Hundreds of residents within slum communities in Monrovia and its environs are said to be at risk of falling prey to water, sanitation, and hygiene (WASH) related diseases, as the rainy season deepens.
The Environmental Health Division, the Department of the Montserrado County Health Team responsible for occupational food safety, water and sanitation, food inspection and routine business inspection says, about twenty-six communities are seriously vulnerable to cholera and diarrhea outbreak.

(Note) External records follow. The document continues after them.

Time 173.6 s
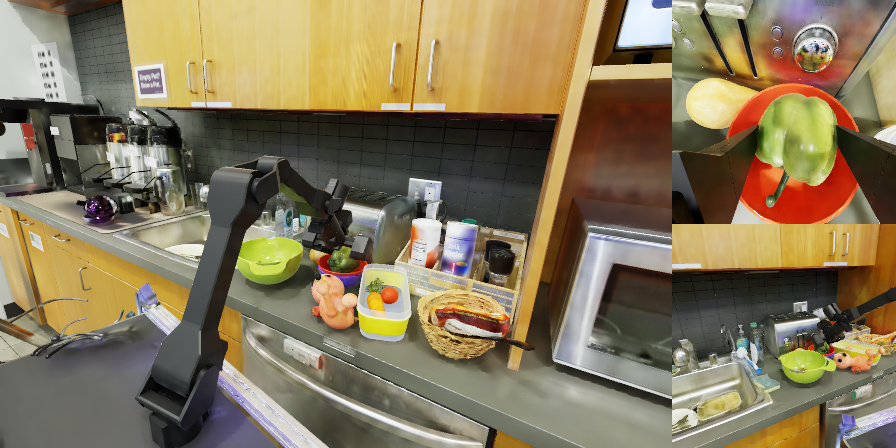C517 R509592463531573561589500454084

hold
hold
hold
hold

These communities include central Monrovia, Soniwen, Buzzy Quarter, West Point, Slipway, Clara Town, Doe Community, Sayon Town, Logan Town, Bong Mines Bridge, New Kru Town, St. Paul Bridge, Battery Factory and Gobachop, among others.

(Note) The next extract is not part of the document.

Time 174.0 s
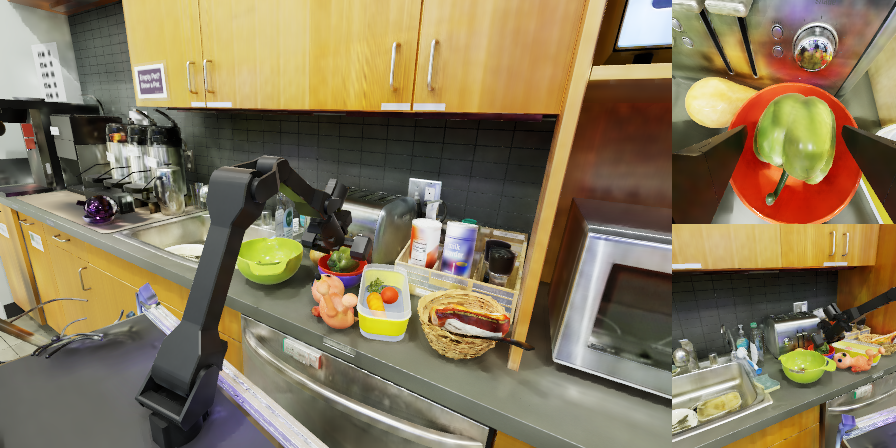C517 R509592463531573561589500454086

Diarrhoea, cholera, typhoid spread through sanitation which is one of the leading causes of childhood illness and death in Liberia and most parts of Africa.
Environmental Health Supervisor Momo J. Kamara told a WASH journalist that the communities lack adequate save drinking water and toilet facilities.

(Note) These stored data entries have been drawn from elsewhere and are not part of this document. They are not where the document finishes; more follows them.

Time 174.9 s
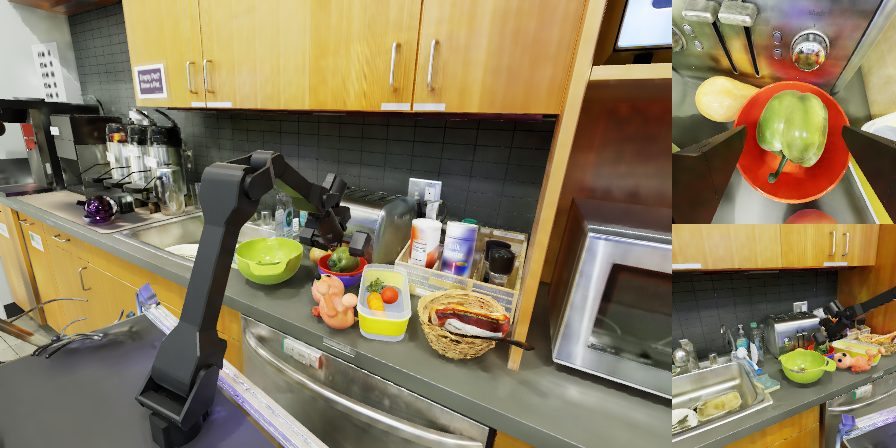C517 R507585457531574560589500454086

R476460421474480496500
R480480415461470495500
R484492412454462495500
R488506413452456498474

According to him, the communities are reportedly engaged in poor hygienic practices like selling and eating uncovered street food, open defecation, improper disposal of wastes and are unduly overcrowded, among others.
“More people defecate openly, and they dispose of their garbage openly. Some of them sell food in the market very exposed to flies, and this has been one of the difficult tasks for us,” he stated.
Meanwhile, Mr. Kamara disclosed they are currently working with local and international partners to roll out a contingency plan that will enable them rapidly respond to any outbreak.
He said the Montserrado Environmental Health Division was faced with serious stock out of basic emergency sanitary materials such as chlorine, soap, and Oral Rehydration Salt (ORS).
According to him, the move is part of continued precautionary measures to prevent recurrence of the 2007 acute watery diarrhea outbreak which left nearly ten people dead in Montserrado County and about four hundred infected.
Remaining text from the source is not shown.